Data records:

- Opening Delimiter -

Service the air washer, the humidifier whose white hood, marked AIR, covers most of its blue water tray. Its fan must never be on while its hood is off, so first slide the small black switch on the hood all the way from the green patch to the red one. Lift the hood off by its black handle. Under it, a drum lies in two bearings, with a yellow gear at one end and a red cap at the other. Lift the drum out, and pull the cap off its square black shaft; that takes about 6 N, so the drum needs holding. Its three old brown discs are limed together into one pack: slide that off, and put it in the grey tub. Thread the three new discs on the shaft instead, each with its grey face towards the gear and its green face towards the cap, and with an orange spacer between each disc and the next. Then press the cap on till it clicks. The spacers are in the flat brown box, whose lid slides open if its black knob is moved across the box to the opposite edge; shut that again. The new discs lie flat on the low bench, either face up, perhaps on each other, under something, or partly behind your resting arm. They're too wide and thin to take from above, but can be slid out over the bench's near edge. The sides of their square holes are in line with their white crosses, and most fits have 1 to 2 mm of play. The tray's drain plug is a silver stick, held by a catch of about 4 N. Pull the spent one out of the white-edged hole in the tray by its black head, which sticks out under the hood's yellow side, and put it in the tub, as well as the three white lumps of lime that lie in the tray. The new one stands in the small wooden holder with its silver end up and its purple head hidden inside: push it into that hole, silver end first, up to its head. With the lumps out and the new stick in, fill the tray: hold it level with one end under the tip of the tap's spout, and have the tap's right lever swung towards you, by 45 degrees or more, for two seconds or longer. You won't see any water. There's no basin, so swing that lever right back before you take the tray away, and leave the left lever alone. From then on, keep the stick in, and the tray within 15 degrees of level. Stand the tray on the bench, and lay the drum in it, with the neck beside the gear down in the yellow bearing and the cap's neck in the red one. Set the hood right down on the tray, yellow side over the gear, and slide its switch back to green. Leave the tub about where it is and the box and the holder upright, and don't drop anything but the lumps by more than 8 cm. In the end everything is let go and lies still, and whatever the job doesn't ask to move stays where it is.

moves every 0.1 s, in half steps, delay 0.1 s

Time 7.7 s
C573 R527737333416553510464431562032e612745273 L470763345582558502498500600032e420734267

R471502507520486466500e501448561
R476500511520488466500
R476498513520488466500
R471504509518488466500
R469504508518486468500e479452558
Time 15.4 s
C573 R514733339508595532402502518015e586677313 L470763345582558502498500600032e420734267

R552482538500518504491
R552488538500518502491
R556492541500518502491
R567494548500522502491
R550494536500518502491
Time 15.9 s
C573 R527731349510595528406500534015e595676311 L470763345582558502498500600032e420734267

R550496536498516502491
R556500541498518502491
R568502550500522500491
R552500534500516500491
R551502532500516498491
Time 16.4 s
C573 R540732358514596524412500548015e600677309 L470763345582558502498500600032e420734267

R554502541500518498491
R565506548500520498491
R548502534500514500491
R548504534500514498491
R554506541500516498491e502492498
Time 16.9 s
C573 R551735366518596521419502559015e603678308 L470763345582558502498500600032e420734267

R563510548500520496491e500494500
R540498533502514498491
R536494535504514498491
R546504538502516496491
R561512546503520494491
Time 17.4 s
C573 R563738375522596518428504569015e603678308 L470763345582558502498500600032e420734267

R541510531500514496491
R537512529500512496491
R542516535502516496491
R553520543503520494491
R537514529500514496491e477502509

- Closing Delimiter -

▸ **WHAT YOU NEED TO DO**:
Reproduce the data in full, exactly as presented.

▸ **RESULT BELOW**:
Service the air washer, the humidifier whose white hood, marked AIR, covers most of its blue water tray. Its fan must never be on while its hood is off, so first slide the small black switch on the hood all the way from the green patch to the red one. Lift the hood off by its black handle. Under it, a drum lies in two bearings, with a yellow gear at one end and a red cap at the other. Lift the drum out, and pull the cap off its square black shaft; that takes about 6 N, so the drum needs holding. Its three old brown discs are limed together into one pack: slide that off, and put it in the grey tub. Thread the three new discs on the shaft instead, each with its grey face towards the gear and its green face towards the cap, and with an orange spacer between each disc and the next. Then press the cap on till it clicks. The spacers are in the flat brown box, whose lid slides open if its black knob is moved across the box to the opposite edge; shut that again. The new discs lie flat on the low bench, either face up, perhaps on each other, under something, or partly behind your resting arm. They're too wide and thin to take from above, but can be slid out over the bench's near edge. The sides of their square holes are in line with their white crosses, and most fits have 1 to 2 mm of play. The tray's drain plug is a silver stick, held by a catch of about 4 N. Pull the spent one out of the white-edged hole in the tray by its black head, which sticks out under the hood's yellow side, and put it in the tub, as well as the three white lumps of lime that lie in the tray. The new one stands in the small wooden holder with its silver end up and its purple head hidden inside: push it into that hole, silver end first, up to its head. With the lumps out and the new stick in, fill the tray: hold it level with one end under the tip of the tap's spout, and have the tap's right lever swung towards you, by 45 degrees or more, for two seconds or longer. You won't see any water. There's no basin, so swing that lever right back before you take the tray away, and leave the left lever alone. From then on, keep the stick in, and the tray within 15 degrees of level. Stand the tray on the bench, and lay the drum in it, with the neck beside the gear down in the yellow bearing and the cap's neck in the red one. Set the hood right down on the tray, yellow side over the gear, and slide its switch back to green. Leave the tub about where it is and the box and the holder upright, and don't drop anything but the lumps by more than 8 cm. In the end everything is let go and lies still, and whatever the job doesn't ask to move stays where it is.

moves every 0.1 s, in half steps, delay 0.1 s

Time 7.7 s
C573 R527737333416553510464431562032e612745273 L470763345582558502498500600032e420734267

R471502507520486466500e501448561
R476500511520488466500
R476498513520488466500
R471504509518488466500
R469504508518486468500e479452558
Time 15.4 s
C573 R514733339508595532402502518015e586677313 L470763345582558502498500600032e420734267

R552482538500518504491
R552488538500518502491
R556492541500518502491
R567494548500522502491
R550494536500518502491
Time 15.9 s
C573 R527731349510595528406500534015e595676311 L470763345582558502498500600032e420734267

R550496536498516502491
R556500541498518502491
R568502550500522500491
R552500534500516500491
R551502532500516498491
Time 16.4 s
C573 R540732358514596524412500548015e600677309 L470763345582558502498500600032e420734267

R554502541500518498491
R565506548500520498491
R548502534500514500491
R548504534500514498491
R554506541500516498491e502492498
Time 16.9 s
C573 R551735366518596521419502559015e603678308 L470763345582558502498500600032e420734267

R563510548500520496491e500494500
R540498533502514498491
R536494535504514498491
R546504538502516496491
R561512546503520494491
Time 17.4 s
C573 R563738375522596518428504569015e603678308 L470763345582558502498500600032e420734267

R541510531500514496491
R537512529500512496491
R542516535502516496491
R553520543503520494491
R537514529500514496491e477502509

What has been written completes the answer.